People who have made a breakthrough for themselves or others have one thing in common - the fact that great
accomplishments are nearly always derived from unconscious desires. The desires of children are basic ones.
They are happy when parents give them love, warmth, affiliation and protection. If these elementary desires
remain unfulfilled or sometimes are ignored completely, the wounds are going to influence the life of these
children, remaining buried in their soul for the rest of their life.
One of the main factors of our life is fear. Fear decides what we are going to do or neglect in our life in
order not to get hurt where it is most painful. We develop uncountable strategies and diversions in order to
avoid wounds. Sometimes we can use them to develop certain skills which help us in life.
The scientist and the monk – two languages – one message
The language of the scientist Mihaly Csikszentmihalyi and that of the Benedictine Monk Brother David could not differ more. But still their message seems to be the same:
- Joy exists regardless of material standards, the best example of which is love.

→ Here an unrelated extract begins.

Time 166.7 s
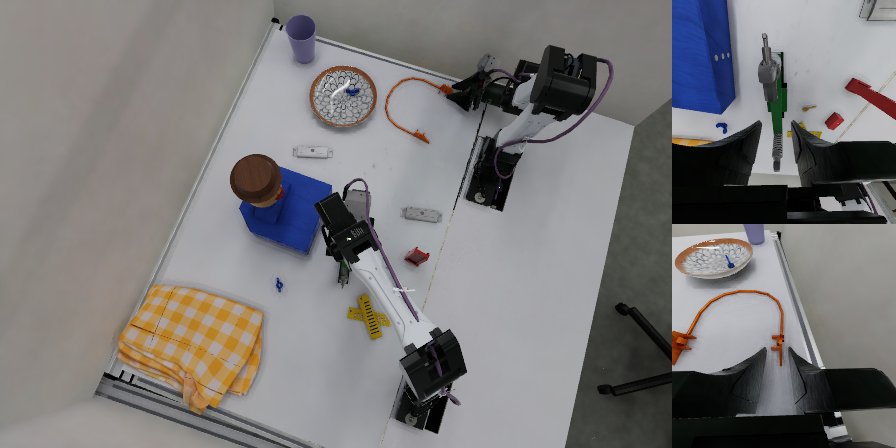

- Happiness is always deriving from itself and not from the things we get from it. If we do things only because we want to be rewarded in the future, our mind concentrates on the purpose instead of the presence, destroying the flow experience.
- God does not divide between useful but troublesome activity on the one hand and worthless but exciting activity on the other. If we can maximise activities such as eating or leisure activities, it can lead to a deadening of our senses. Sometimes, however, an apparently non-productive activity such as playing or routine housework like dusting can liberate a feeling of joy.
- Happiness can only be felt in the moment.
- Everything you do, do it with all of your heart.
It really would be an enormously precious task to rediscover these five simple principles in our children, to encourage them and to teach them how to be happy every day.